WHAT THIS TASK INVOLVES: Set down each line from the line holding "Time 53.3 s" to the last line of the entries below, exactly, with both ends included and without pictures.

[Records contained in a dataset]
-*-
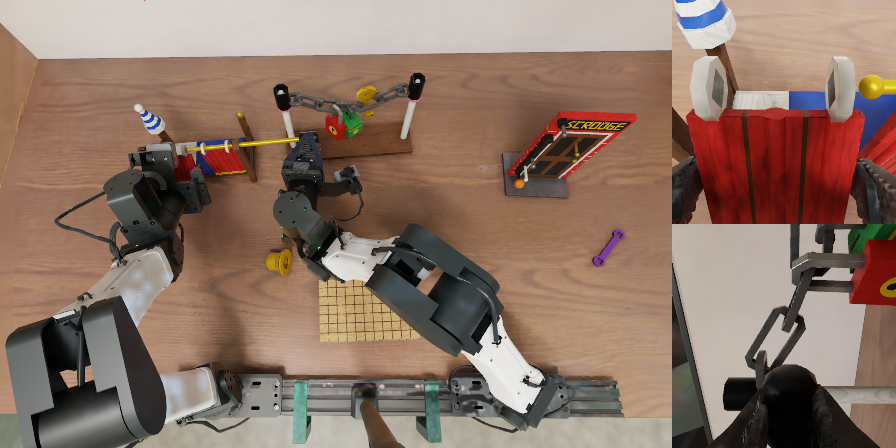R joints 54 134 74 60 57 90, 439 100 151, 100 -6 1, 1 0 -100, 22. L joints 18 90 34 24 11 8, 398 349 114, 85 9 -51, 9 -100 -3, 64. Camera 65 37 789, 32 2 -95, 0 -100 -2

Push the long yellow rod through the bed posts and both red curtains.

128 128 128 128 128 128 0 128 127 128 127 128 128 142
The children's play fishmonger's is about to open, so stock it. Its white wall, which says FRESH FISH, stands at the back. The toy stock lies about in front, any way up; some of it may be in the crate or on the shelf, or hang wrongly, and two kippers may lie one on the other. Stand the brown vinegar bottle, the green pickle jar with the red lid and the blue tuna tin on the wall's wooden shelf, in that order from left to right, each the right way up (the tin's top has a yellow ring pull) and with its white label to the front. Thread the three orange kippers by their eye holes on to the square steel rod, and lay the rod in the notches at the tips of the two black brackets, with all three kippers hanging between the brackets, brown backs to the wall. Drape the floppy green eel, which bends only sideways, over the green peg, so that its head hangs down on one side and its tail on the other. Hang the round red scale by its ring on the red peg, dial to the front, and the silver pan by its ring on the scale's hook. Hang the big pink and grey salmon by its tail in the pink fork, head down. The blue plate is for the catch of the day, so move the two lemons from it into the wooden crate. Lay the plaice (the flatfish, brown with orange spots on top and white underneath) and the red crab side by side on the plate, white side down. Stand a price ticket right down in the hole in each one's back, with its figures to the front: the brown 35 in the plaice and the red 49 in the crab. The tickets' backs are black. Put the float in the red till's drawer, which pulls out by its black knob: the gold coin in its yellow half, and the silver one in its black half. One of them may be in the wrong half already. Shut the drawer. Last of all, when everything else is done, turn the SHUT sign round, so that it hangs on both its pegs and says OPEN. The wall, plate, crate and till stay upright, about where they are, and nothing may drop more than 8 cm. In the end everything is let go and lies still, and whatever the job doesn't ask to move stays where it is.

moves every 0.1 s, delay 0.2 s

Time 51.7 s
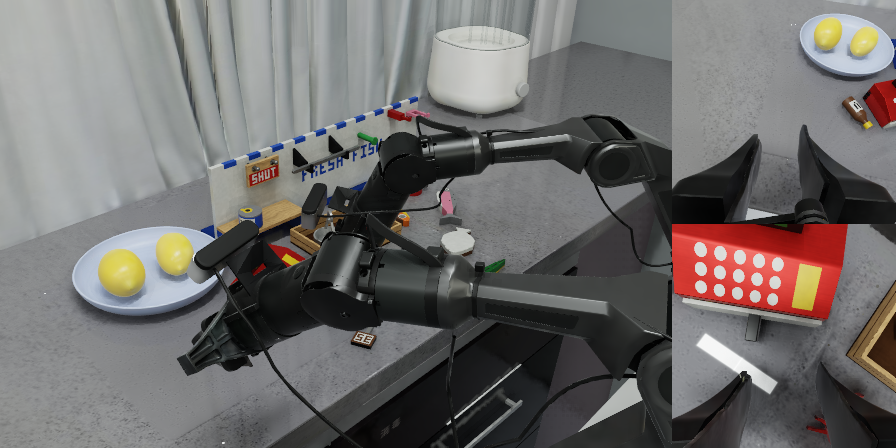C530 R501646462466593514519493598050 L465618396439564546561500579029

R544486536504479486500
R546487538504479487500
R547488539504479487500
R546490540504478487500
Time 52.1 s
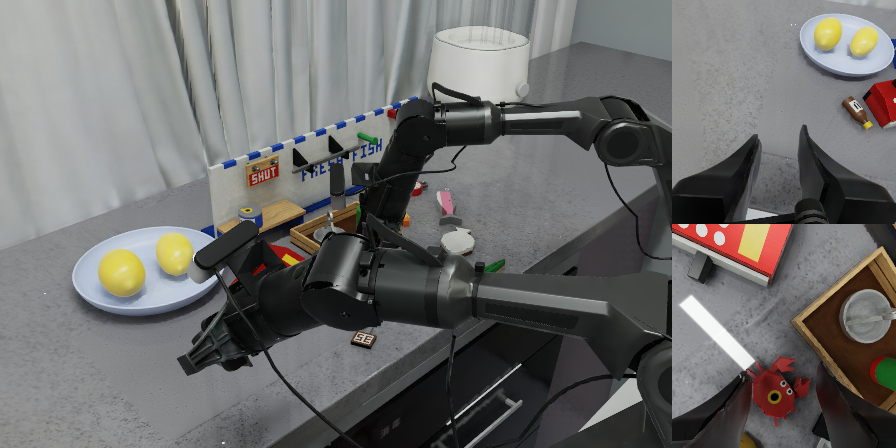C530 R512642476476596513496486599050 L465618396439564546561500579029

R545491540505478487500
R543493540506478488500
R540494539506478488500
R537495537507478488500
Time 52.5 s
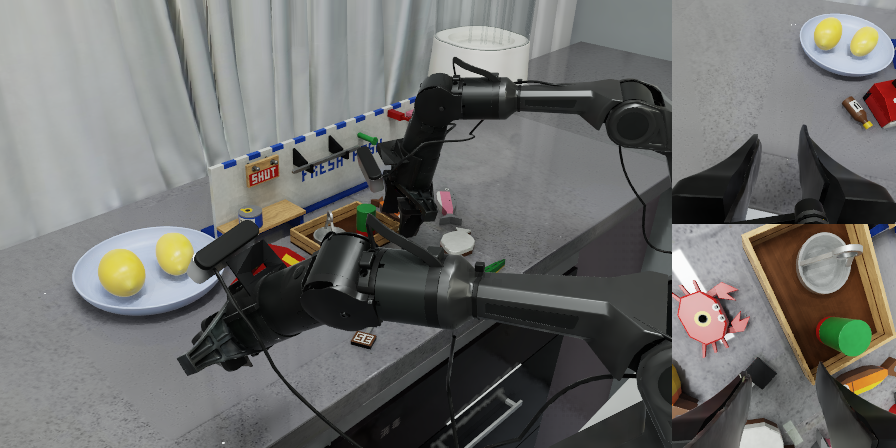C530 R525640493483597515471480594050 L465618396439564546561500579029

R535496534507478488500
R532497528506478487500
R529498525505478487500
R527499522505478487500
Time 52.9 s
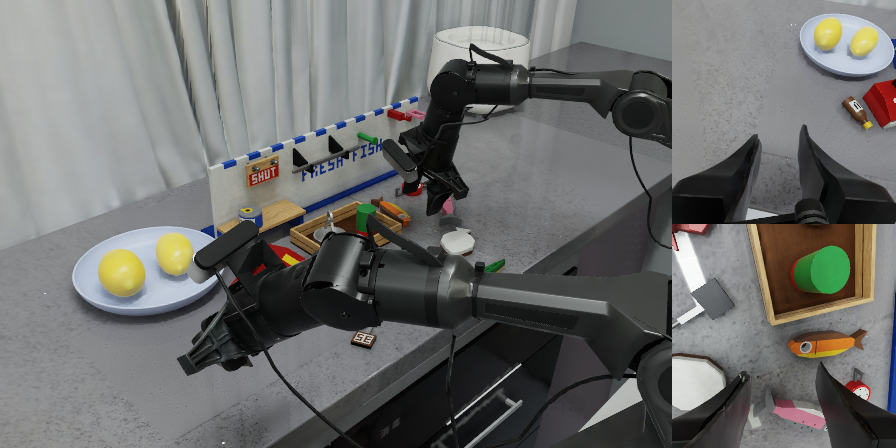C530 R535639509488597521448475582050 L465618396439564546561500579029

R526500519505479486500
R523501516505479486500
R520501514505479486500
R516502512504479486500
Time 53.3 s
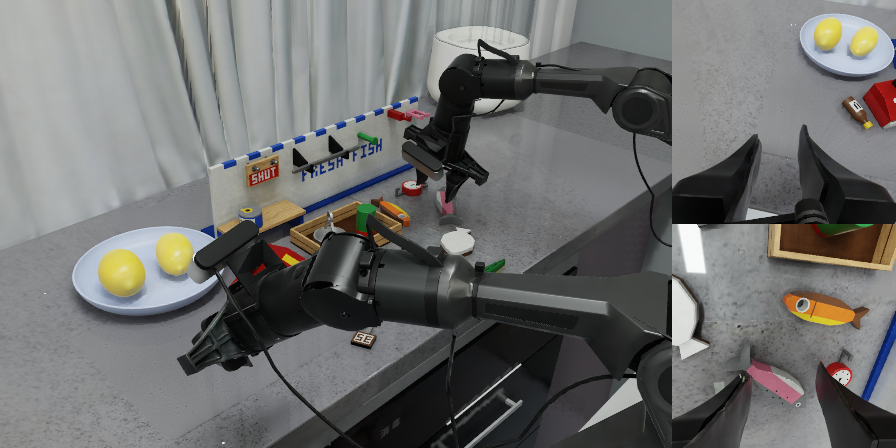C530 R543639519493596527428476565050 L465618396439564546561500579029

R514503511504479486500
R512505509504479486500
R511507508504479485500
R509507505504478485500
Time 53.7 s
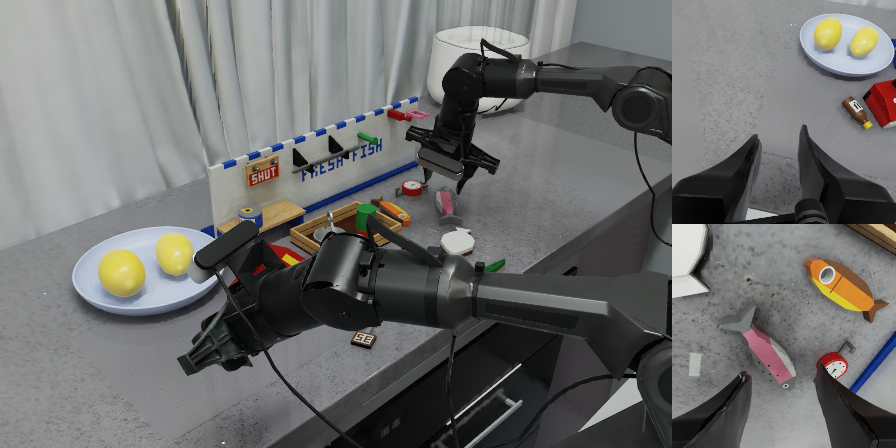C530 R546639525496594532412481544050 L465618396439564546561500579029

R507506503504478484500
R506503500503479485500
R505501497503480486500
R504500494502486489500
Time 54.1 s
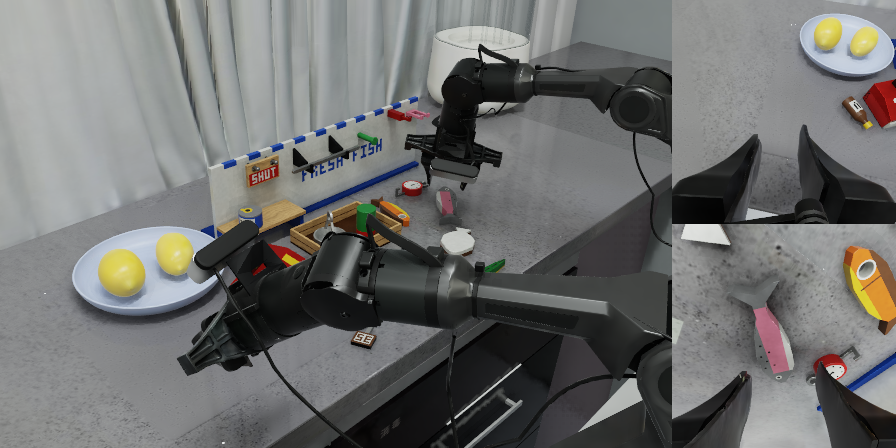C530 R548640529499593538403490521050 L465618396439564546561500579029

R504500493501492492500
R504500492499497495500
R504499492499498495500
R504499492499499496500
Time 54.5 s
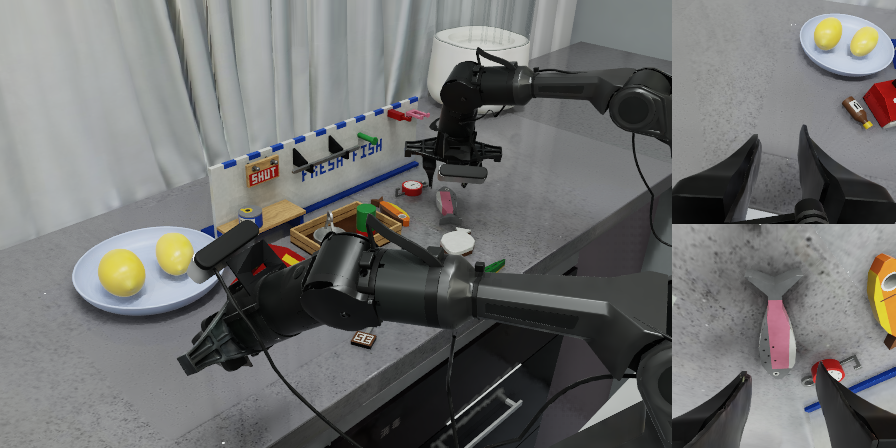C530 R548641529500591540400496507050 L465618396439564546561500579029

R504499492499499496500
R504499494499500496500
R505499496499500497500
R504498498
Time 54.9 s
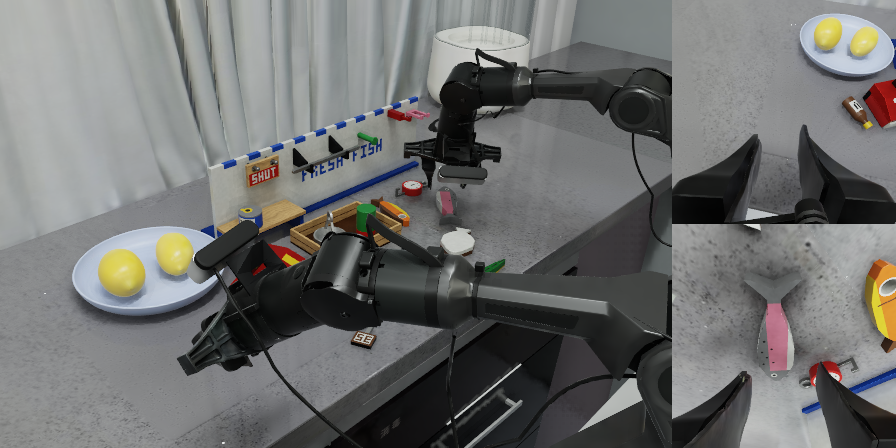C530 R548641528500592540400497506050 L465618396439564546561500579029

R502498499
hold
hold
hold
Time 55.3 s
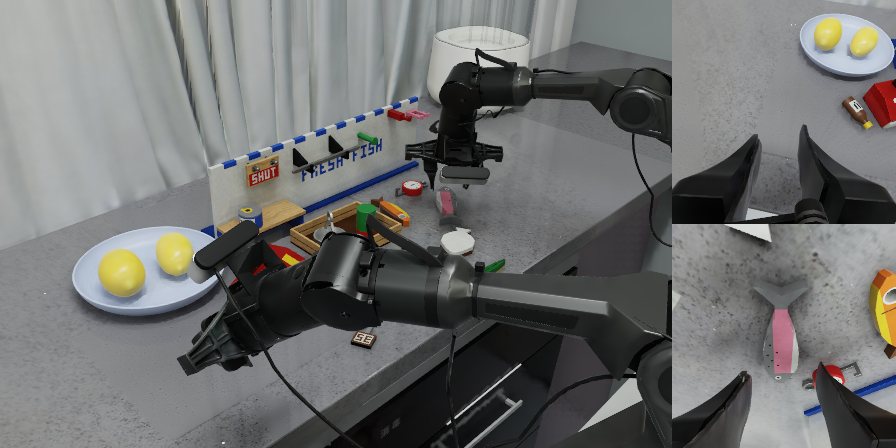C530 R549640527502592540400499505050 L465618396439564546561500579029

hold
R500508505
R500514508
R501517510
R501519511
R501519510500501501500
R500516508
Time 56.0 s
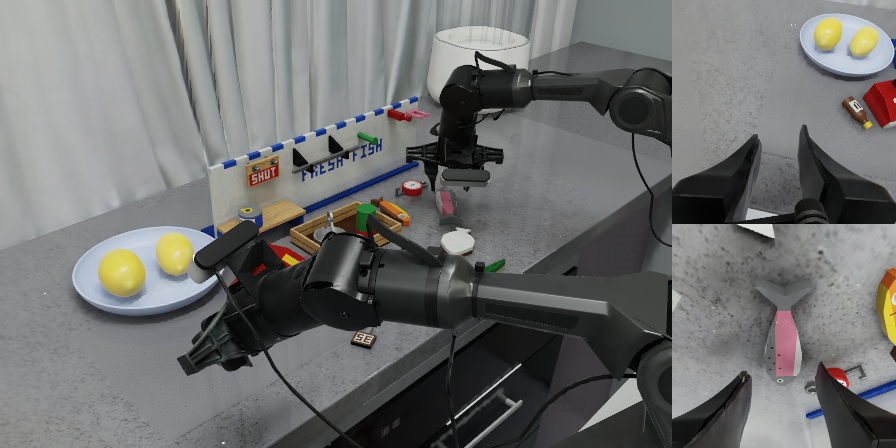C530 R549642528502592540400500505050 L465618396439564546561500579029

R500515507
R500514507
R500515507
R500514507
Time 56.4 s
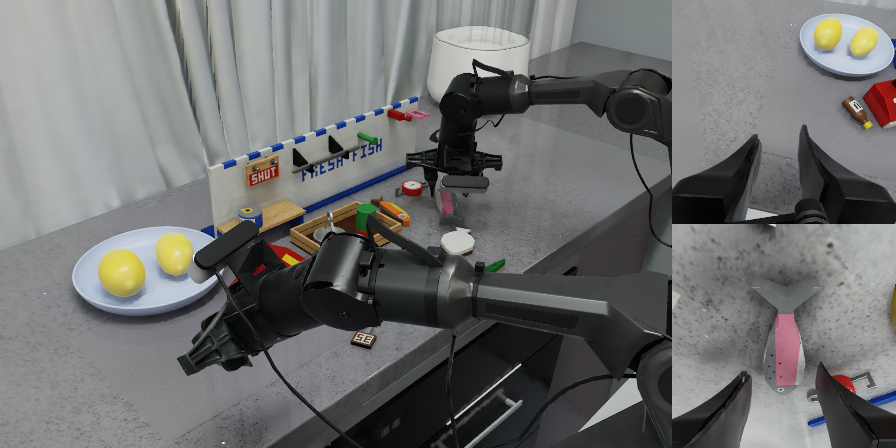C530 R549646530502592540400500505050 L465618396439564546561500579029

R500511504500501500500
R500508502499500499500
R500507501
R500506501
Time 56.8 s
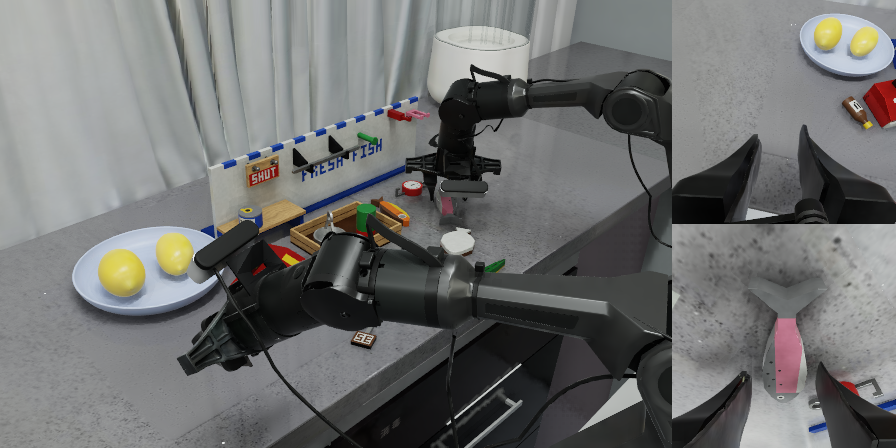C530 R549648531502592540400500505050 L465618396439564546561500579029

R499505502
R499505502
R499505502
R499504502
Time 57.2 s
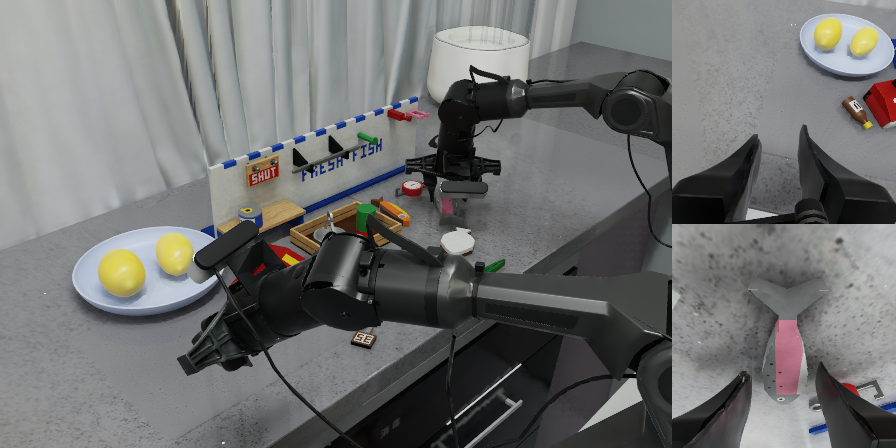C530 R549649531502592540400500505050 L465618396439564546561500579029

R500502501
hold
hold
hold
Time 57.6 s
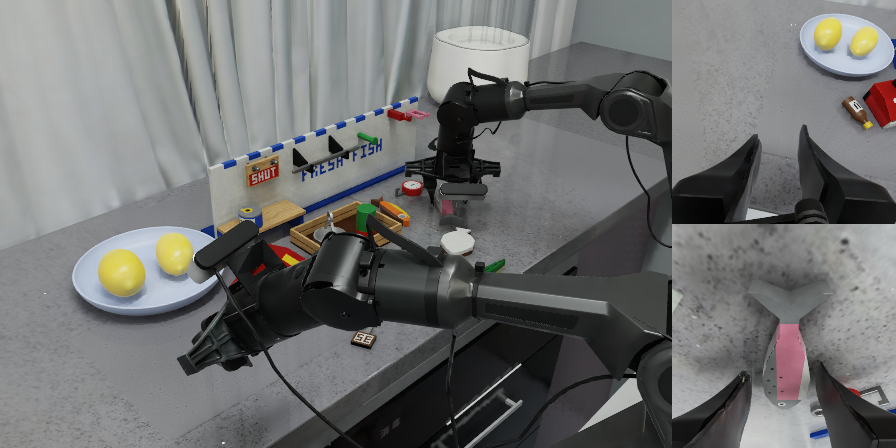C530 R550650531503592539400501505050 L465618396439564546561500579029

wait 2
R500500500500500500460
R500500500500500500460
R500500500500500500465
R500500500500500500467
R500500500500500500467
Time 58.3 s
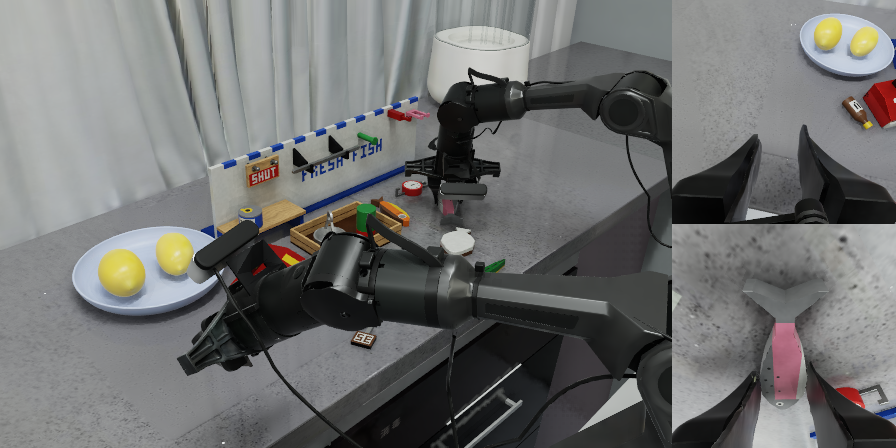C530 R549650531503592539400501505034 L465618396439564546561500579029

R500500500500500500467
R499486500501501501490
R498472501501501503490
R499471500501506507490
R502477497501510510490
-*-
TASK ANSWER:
Time 53.3 s
C530 R543639519493596527428476565050 L465618396439564546561500579029

R514503511504479486500
R512505509504479486500
R511507508504479485500
R509507505504478485500
Time 53.7 s
C530 R546639525496594532412481544050 L465618396439564546561500579029

R507506503504478484500
R506503500503479485500
R505501497503480486500
R504500494502486489500
Time 54.1 s
C530 R548640529499593538403490521050 L465618396439564546561500579029

R504500493501492492500
R504500492499497495500
R504499492499498495500
R504499492499499496500
Time 54.5 s
C530 R548641529500591540400496507050 L465618396439564546561500579029

R504499492499499496500
R504499494499500496500
R505499496499500497500
R504498498
Time 54.9 s
C530 R548641528500592540400497506050 L465618396439564546561500579029

R502498499
hold
hold
hold
Time 55.3 s
C530 R549640527502592540400499505050 L465618396439564546561500579029

hold
R500508505
R500514508
R501517510
R501519511
R501519510500501501500
R500516508
Time 56.0 s
C530 R549642528502592540400500505050 L465618396439564546561500579029

R500515507
R500514507
R500515507
R500514507
Time 56.4 s
C530 R549646530502592540400500505050 L465618396439564546561500579029

R500511504500501500500
R500508502499500499500
R500507501
R500506501
Time 56.8 s
C530 R549648531502592540400500505050 L465618396439564546561500579029

R499505502
R499505502
R499505502
R499504502
Time 57.2 s
C530 R549649531502592540400500505050 L465618396439564546561500579029

R500502501
hold
hold
hold
Time 57.6 s
C530 R550650531503592539400501505050 L465618396439564546561500579029

wait 2
R500500500500500500460
R500500500500500500460
R500500500500500500465
R500500500500500500467
R500500500500500500467
Time 58.3 s
C530 R549650531503592539400501505034 L465618396439564546561500579029

R500500500500500500467
R499486500501501501490
R498472501501501503490
R499471500501506507490
R502477497501510510490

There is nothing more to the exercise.